Eğer deseniz: “Seni serbest bıraksak ve tarassud ve nezaret etmesek derslerinle ve gizli esrarınla hayat-ı içtimâîyemizi bulandırabilirsin.”
Ben de derim: Benim derslerim, bilâ-istisna bütünü, hükümetin ve adliyenin eline geçmiş, bir gün cezayı mûcib bir madde bulunmamış. Kırk-elli bin nüsha risâle, o derslerden milletin ellerinde dikkat ve merakla gezdiği halde, menfaatten başka hiçbir zararı, hiçbir kimseye olmadığı, hem eski mahkemenin, hem yeni mahkemenin mûcib-i mes’uliyet bir madde bulamamaları cihetiyle, yenisi ittifakla beraatimize; ve eskisi, dünyaca bir büyüğün hatırı için yüz otuz risâleden beş-on kelime bahâne edip, yalnız kanaat-ı vicdâniye ile yüz yirmi mevkuf kardeşlerimden yalnız on beş adama altışar ay ceza verebilmesi kat’i bir hüccettir ki, bana ve Risâle-i Nur’a ilişmeniz, ma’nasız bir tevehhümle çirkin bir zulümdür. Hem daha yeni dersim yok ve bir sırrım gizli kalmadı ki, nezaretle tâdiline çalışsanız.

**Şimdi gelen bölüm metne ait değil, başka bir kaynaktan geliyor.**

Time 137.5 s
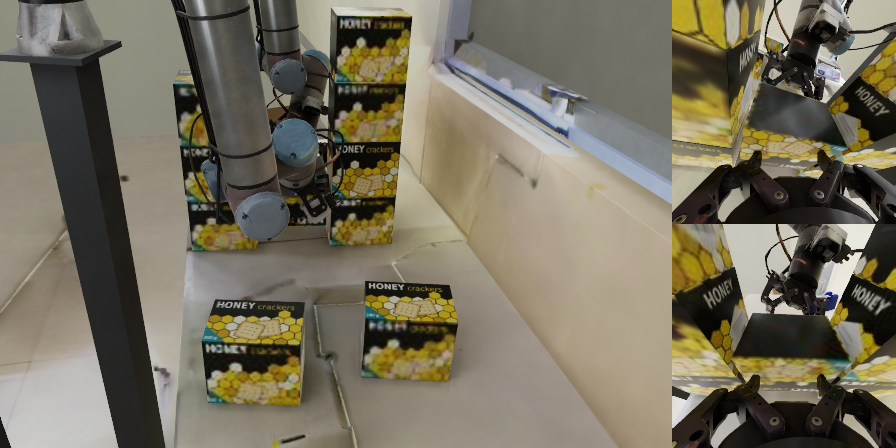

Ben şimdi hürriyetime çok muhtacım. Yirmi seneden beri lüzumsuz ve haksız ve faidesiz tarassudlar artık yeter! Benim sabrım tükendi. İhtiyarlık vaziyetinden, şimdiye kadar yapmadığım bedduâyı yapmak ihtimali var. “Mazlumun ahı, tâ arşa kadar gider.” diye bir kuvvetli hakîkattır.
Sonra o zâlim, dünyaca büyük makamlarda bulunan bedbahtlar dediler: “Sen, yirmi senedir birtek def’a takkemizi başına koymadın, eski ve yeni mahkemelerin huzurunda başını açmadın, eski kıyafetin ile bulundun. Halbuki on yedi milyon bu kıyafete girdi.”
Ben de dedim: On yedi milyon değil, belki yedi milyon da değil, belki rızasiyle ve kalben kabuliyle ancak yedi bin Avrupa-perest sarhoşların kıyafetlerine ruhsat-ı şer’iye ve cebr-i kanunî cihetiyle girmektense; azimet-i şer’iye ve takvâ cihetiyle, yedi milyar zâtların kıyafetlerine girmeyi tercih ederim.
Benim gibi yirmi beş seneden beri hayatı içtimâîyeyi terkeden adama, “İnad ediyor, bize muhaliftir.” denilmez. Haydi inad dahi olsa, mâdem Mustafa Kemâl o inadı kıramadı ve iki mahkeme kırmadı ve üç vilâyetin hükümetleri onu bozmadı; siz neci oluyorsunuz ki, beyhude hem milletin, hem hükümetin zararına, o inadın kırılmasına çabalıyorsunuz!